Medical Establishment vs. Women

A recent article by Rebecca Grant on is a timely reminder of the work that feminists have done to literally take abortions into our own hands. She explains the procedure called menstrual extraction that was developed and popularized in the 1970s by feminists.  Cofounders of the first Feminist Women’s Health Center, Carol Downer and Lorraine Rothman, took the idea on the road and many women’s self-help groups learned how to do the procedure.  According to Downer self-help movement groups did more than one thousand procedures safely. It may be time young women knew about this movement and began to set up their own groups.

Sometimes there is a collision between women’s health and the professional and economic interests of the medical establishment. Rebecca Grant quotes Dr. Brian Levine, the Practice Director for the fertility clinic Center for Reproductive Medicine in New York,

“This is a serious medical procedure with serious ramifications if not done correctly,” Levine said. “Any time you are instrumenting anything into the uterus, you put yourself at risk of perforation, of bleeding and hemorrhage, of infection, of sterility. It is not something to experiment with. I think the women who say it’s safe to do at home are overstating their capabilities.”

Of course that is true, but the fact is that women have done this successfully for years. There’s even a book titled “How to Stay Out of the Gynecologist’s Office” available on the website .

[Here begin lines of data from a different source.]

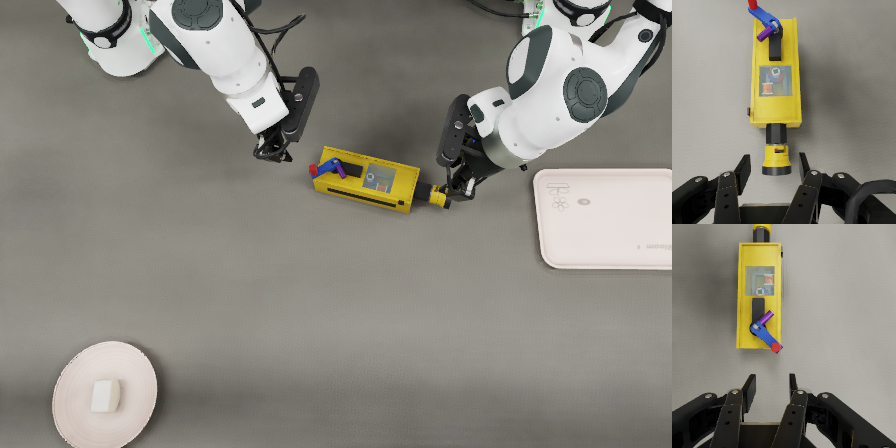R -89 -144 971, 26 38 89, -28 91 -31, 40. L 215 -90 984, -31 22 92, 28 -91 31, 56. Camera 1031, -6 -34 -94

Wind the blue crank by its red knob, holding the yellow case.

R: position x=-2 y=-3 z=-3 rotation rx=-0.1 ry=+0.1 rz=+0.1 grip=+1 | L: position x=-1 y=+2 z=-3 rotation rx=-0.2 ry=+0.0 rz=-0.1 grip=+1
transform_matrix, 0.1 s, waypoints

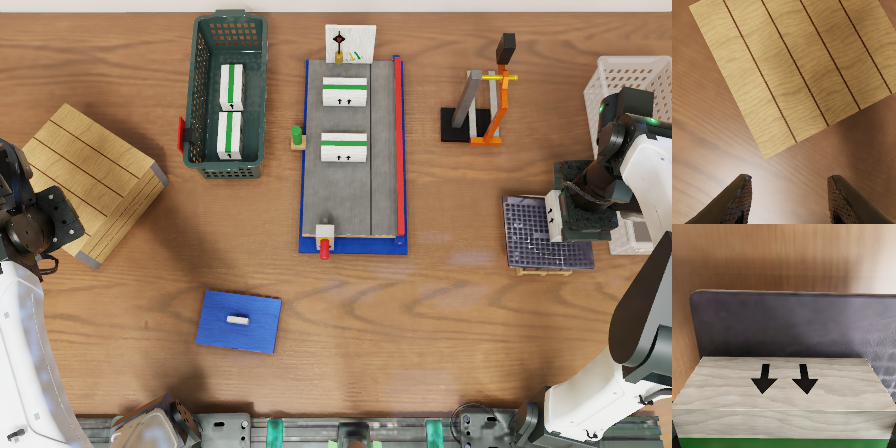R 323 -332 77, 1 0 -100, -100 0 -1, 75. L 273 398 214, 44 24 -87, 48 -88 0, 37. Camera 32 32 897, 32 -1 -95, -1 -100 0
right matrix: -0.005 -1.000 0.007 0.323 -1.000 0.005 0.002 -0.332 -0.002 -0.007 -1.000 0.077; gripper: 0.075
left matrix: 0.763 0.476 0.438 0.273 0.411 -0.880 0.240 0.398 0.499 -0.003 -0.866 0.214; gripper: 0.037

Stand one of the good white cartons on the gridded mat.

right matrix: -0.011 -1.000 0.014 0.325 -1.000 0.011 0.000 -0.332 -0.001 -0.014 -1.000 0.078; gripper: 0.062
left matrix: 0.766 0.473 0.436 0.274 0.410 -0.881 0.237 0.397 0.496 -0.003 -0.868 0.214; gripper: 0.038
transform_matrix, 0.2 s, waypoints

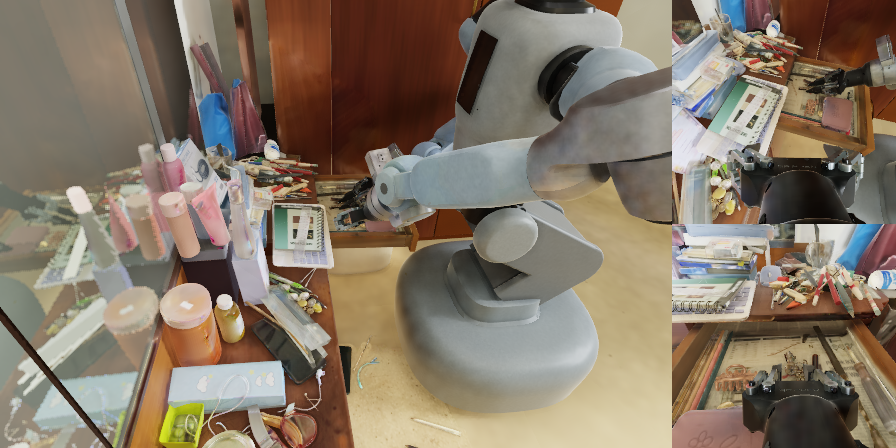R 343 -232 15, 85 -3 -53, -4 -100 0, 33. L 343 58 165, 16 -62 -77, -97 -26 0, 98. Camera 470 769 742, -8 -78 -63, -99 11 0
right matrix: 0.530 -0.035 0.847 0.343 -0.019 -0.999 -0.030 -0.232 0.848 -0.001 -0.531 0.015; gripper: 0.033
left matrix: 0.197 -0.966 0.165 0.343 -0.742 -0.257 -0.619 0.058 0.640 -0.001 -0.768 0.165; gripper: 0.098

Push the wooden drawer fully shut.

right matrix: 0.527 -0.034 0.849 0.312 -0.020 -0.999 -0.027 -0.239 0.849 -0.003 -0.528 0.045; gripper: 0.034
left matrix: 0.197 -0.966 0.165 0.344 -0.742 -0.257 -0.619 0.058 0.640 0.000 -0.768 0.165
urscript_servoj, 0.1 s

Perhaps when one’s paycheck depends on doing these procedures, it taints one’s perspective and makes the risks appear more difficult than they really are.  And it isn’t just male medical professionals, many female abortion clinic owners would also argue against women taking their health in their own hands. It must be hard for medical professionals to admit that their skills aren’t that hard to learn.

Indeed, the underground abortion group in Chicago that went by the name Jane “provided more than 11,000 women with safe and affordable abortions, abortion counseling and health education” [The Story of Jane by Laura Kaplan] between 1969 and 1973  when the Supreme Court decision known as Roe v. Wade was finally handed down. Everyday women learned this skill and practiced it quite successfully. The procedure the women of Jane performed was similar but not exactly the same as menstrual extraction.

Jane even attracted some unexpected allies:

“As time went on, Claire became aware that there was a group of policeman who were sending their wives, daughters and girlfriends.  So many police officers’ families were calling her that Claire had a certain sense of security even though she knew what she was doing was illegal.” (The Story of Jane, p 12)

The Supreme Court decision of 1973 said women “and their doctors” could elect to end an early pregnancy and did nothing to guarantee access to this very common and still needed procedure. The need for self-help arises with problems of access to services for women and problems in even affording medical care in our big-business dominated health system. [see our August 2014 article “Boiling the Frog Slowly”].  In 2016, Roe has been all but destroyed, laden as it is with restrictions.

Another self help approach is “abortion by pill” as depicted in the film “Vessel.” This approach too has its legal limitations and additionally, it depends on Big Pharma.  Women who have experienced both types of abortion tell me that the surgical kind is faster and less painful.  But surgical abortion these days often means walking the gauntlet between screaming anti-abortionists waving disgusting pictures of dead near-term fetuses. The harassment is one reason some women see an advantage to being able to get the abortion pills from their regular doctor.  Of course that approach depends on the willingness of your regular doctor to prescribe them and will only work so long as the “powers that be” don’t make these pills even more inaccessible than they are now.


None of these self-help approaches solves the problem of abortion not being legal and accessible to all women, and work on those fronts needs to be stepped up, not abandoned.  We’ve endured horrible harassment for more than 40 years and several doctors have been killed.  But there’s no shortcut to making abortion safe, legal and accessible. These underground measures are exciting and can be of great benefit to individual women, but its hard to imagine them being used on the mass scale that is required.